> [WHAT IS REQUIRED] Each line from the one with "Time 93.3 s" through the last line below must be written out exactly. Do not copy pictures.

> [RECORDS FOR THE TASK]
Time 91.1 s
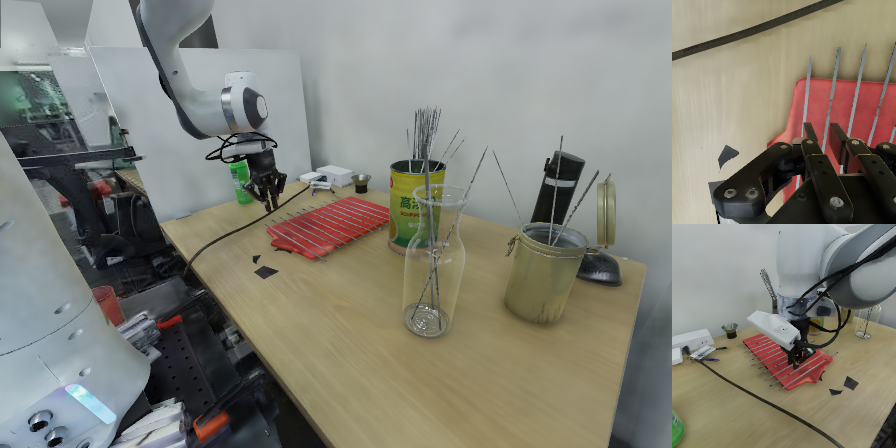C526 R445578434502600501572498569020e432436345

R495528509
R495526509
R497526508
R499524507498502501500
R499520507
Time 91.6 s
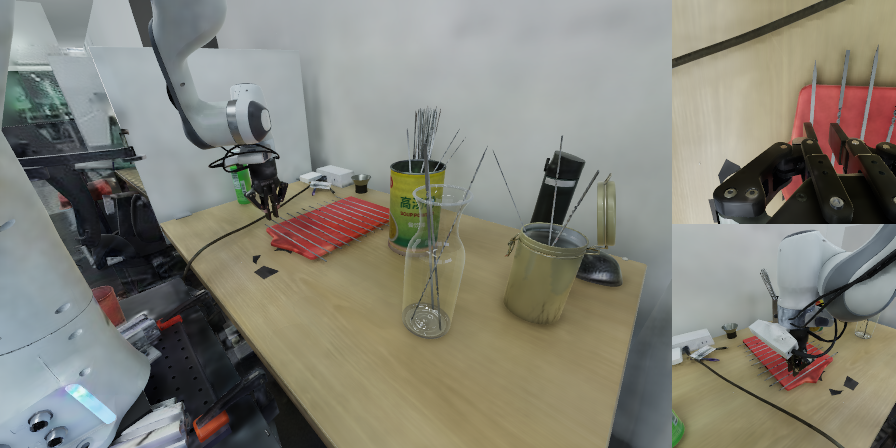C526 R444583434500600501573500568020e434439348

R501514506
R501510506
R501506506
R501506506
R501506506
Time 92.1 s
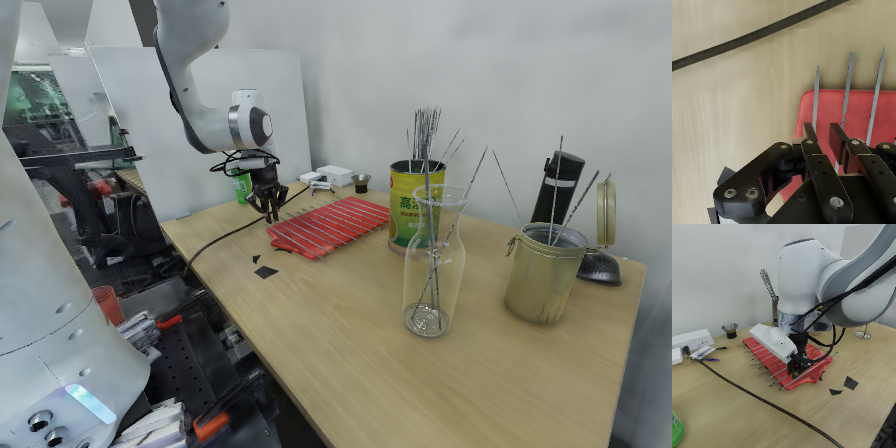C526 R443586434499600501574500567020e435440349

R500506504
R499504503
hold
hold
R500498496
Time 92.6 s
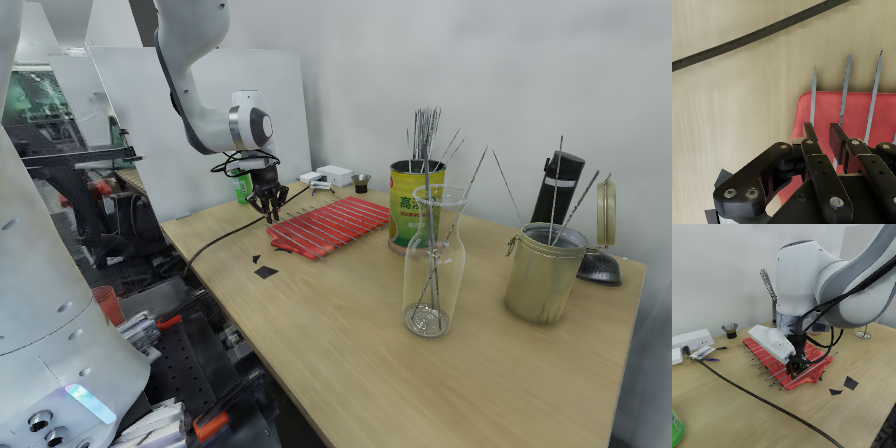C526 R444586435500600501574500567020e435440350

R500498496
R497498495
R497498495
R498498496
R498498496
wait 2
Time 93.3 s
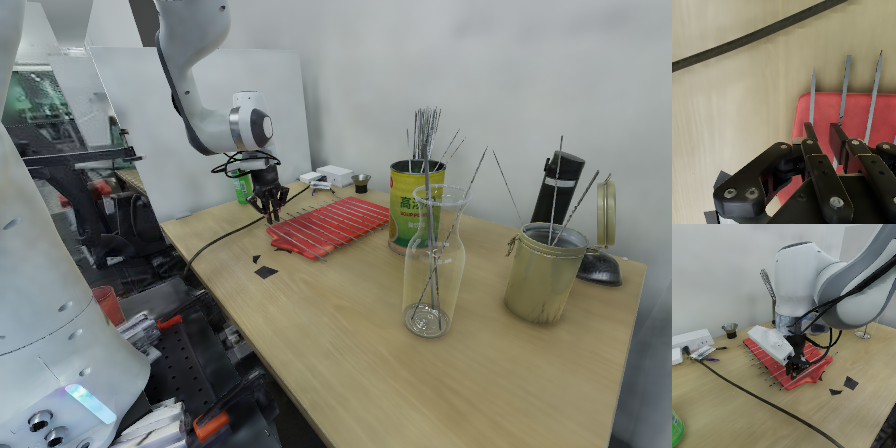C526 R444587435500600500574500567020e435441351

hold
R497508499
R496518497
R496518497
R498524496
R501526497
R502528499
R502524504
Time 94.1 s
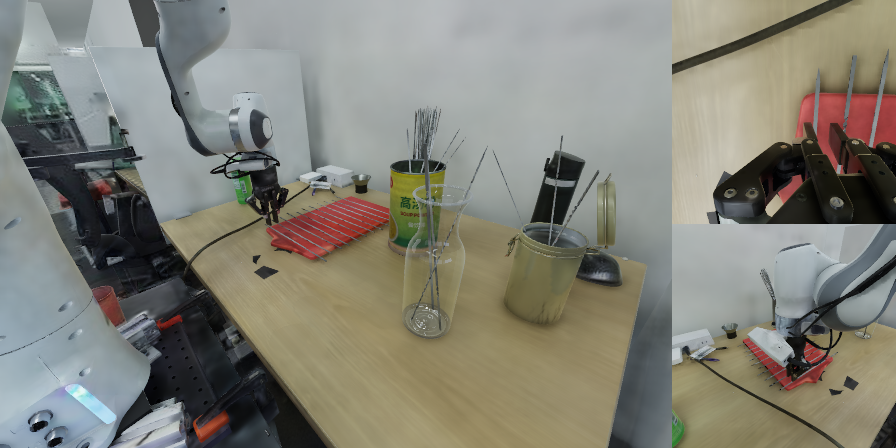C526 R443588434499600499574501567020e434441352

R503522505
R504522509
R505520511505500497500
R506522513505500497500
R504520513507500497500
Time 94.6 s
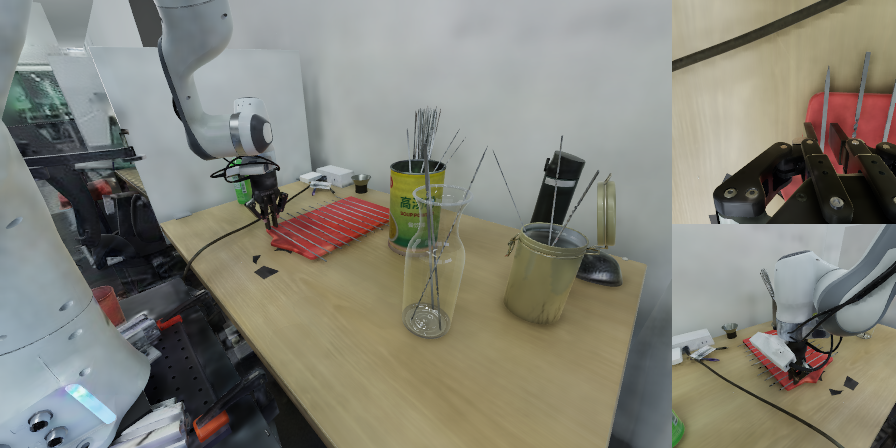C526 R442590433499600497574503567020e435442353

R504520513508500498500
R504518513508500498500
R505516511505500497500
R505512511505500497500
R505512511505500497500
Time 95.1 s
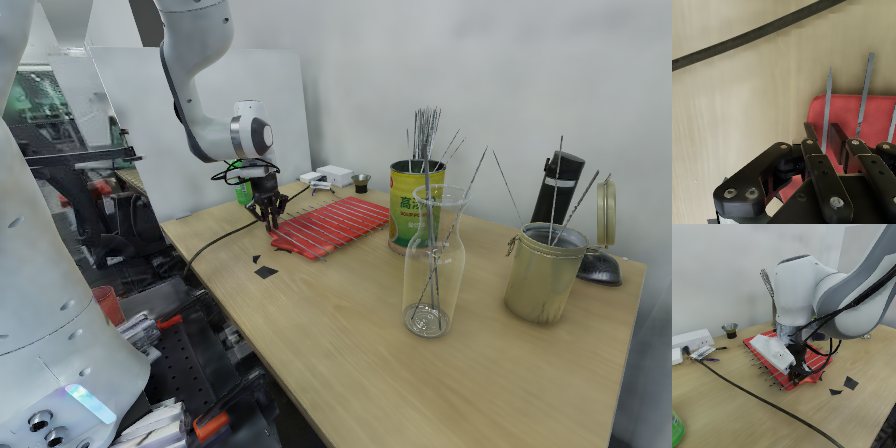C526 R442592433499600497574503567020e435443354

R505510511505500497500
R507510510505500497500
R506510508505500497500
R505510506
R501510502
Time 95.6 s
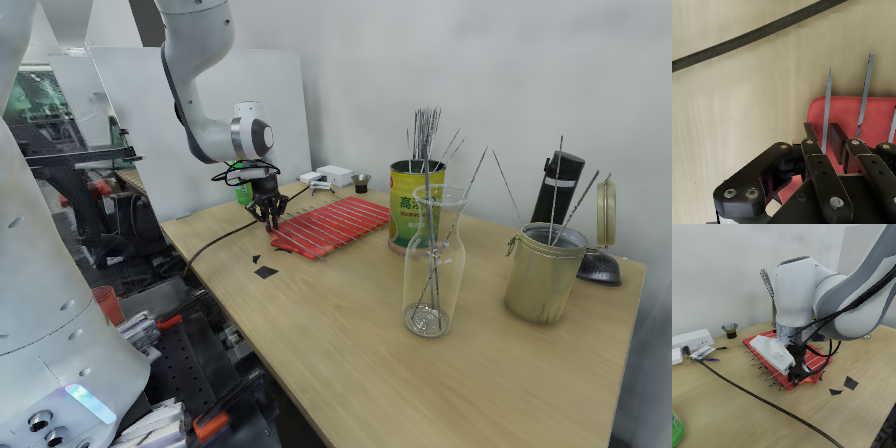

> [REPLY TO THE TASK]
Time 93.3 s
C526 R444587435500600500574500567020e435441351

hold
R497508499
R496518497
R496518497
R498524496
R501526497
R502528499
R502524504
Time 94.1 s
C526 R443588434499600499574501567020e434441352

R503522505
R504522509
R505520511505500497500
R506522513505500497500
R504520513507500497500
Time 94.6 s
C526 R442590433499600497574503567020e435442353

R504520513508500498500
R504518513508500498500
R505516511505500497500
R505512511505500497500
R505512511505500497500
Time 95.1 s
C526 R442592433499600497574503567020e435443354

R505510511505500497500
R507510510505500497500
R506510508505500497500
R505510506
R501510502
Time 95.6 s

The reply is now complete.